If it always fills, you should/can activate B mode from the top, that will keep the friction brakes cooler.
If the hill is long enough that you know the battery will fill, use B mode from the top. This will delay the topping of the battery, reducing the amount of time you'll have to use friction brakes or listen to the highest level of engine screaming from compression braking, While the battery is still filling, I see no problem with riding the brakes in regeneration mode. That puts no (or very little) heat into rotors. It is fairly easy to monitor and stay primarily in regen (not friction) braking in the regular Prius, but I don't know how the 'v' displays are different. When regen braking is done, or insufficient, I believe one should use the brakes the same as a regular nonhybrid. As for pulsing vs. riding the brake, I was not taught to pulse, and am having difficult figuring out how that would help. It seems that the vehicle's kinetic energy that gets turned into brake heat is a function of mass and speed change and elevation drop, and should be the same regardless of brake modulation pattern. The only methods I was taught for avoiding brake overheating were (1) downshift to use engine compression braking, shifting some heat away from the brakes and into the engine exhaust, and (2) take a turnout to give the brakes some time to cool before continuing the descent. Pikes Peak even has a mandatory brake checkpoint, where the attendant ordered an F250 not far behind me to pull over into the 30 minute cooling off zone. (FWIW, it had Florida plates.) My spouse does use brake pulsing, unfortunately including hills short enough that regen could otherwise harvest all the energy. But her pulses far exceed the regen limit, so most of the braking action goes into friction, not battery charge. Perversely, this old method (or myth, in my view) for keeping the brakes cooler is actually causing my Prius brakes to get warmer than necessary, while simultaneously hurting MPG by needlessly throwing away recoverable energy. After four years, I've given up trying to retrain her brake foot for a hybrids. When regen is no longer available, I see no downside to pulsing, but no upside either.

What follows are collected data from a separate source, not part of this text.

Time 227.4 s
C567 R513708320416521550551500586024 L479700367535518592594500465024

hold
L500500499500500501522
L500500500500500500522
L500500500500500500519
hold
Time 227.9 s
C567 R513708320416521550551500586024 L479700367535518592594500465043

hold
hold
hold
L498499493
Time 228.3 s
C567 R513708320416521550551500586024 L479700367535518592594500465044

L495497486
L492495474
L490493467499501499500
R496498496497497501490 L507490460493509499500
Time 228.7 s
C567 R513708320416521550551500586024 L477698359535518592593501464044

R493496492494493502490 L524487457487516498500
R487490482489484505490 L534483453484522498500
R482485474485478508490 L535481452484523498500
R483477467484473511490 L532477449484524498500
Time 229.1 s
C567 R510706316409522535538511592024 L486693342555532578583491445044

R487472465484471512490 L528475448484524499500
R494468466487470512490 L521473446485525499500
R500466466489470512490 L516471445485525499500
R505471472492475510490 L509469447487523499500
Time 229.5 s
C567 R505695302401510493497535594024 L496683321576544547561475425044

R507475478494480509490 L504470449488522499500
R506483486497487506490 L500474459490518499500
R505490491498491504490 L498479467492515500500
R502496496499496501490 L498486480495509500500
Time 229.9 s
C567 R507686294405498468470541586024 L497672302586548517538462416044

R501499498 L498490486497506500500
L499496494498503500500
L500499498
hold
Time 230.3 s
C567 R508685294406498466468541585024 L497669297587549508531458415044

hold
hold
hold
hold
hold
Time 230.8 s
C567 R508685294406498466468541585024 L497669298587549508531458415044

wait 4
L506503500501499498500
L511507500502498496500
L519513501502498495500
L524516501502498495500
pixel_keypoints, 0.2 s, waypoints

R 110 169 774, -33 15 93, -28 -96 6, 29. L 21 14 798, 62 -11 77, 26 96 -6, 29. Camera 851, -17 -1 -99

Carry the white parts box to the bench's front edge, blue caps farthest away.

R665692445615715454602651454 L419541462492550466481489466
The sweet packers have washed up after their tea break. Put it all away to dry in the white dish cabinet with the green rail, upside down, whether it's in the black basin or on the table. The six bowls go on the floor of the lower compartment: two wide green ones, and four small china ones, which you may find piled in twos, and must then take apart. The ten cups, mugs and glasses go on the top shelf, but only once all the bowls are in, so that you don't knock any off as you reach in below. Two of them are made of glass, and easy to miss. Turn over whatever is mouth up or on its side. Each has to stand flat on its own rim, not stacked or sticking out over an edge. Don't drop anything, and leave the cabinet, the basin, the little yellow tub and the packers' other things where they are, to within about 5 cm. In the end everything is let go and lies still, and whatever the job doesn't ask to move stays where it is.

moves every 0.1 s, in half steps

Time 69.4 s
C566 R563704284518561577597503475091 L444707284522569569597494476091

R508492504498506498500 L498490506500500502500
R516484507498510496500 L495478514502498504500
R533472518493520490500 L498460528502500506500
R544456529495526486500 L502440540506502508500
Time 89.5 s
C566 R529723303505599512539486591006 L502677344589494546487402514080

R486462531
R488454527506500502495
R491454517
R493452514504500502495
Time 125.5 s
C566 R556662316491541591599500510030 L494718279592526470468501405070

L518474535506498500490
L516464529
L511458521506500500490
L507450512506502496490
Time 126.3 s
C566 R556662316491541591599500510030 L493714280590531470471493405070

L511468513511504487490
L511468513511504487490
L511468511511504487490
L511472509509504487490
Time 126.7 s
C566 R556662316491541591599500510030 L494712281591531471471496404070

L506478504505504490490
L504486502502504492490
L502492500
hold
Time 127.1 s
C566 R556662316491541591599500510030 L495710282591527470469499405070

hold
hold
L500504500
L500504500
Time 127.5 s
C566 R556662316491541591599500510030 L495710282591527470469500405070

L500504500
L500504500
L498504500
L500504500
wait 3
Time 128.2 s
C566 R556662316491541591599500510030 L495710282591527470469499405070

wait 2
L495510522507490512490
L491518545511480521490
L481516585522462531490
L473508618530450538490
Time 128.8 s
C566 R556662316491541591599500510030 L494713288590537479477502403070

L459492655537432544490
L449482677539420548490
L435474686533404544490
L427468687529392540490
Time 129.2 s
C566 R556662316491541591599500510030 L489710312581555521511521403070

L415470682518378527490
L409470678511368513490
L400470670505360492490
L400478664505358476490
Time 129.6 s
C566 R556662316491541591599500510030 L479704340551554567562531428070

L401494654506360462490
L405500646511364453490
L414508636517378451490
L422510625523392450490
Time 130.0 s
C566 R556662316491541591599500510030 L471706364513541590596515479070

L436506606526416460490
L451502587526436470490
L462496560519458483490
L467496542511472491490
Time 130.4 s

The v has three white bars in a box just under the green bars showing energy use. When you brake, each bar lights up as you press harder. Presumably, if you press harder still, that is friction braking. If you only light 2 bars, it can't be using friction brakes, I work at 'just barely' three bars. (To glide, in Pulse and Glide, try for no bars or just one green bar)
Found a good article on braking doing a quick google search: proper way to decend grade Compares Snub braking(what i'm referring to as "pulse" braking) and controlled braking(riding the brakes). Liked this part: I'm pretty sure with ABS,EBD,VSC, yadda yadda the Prius v has near perfect brake balance compared to a big truck with air brakes in questionable condition, so riding the brakes as you say fuzzy1 i'm now convinced is totally fine in the v and hereby determine to repent of my pulse braking ways.
^^ Thanks for finding this. I do understand why it is better for those trucks. And it gives me confidence that I wasn't doing anything wrong or missing anything useful on the cars I have driven.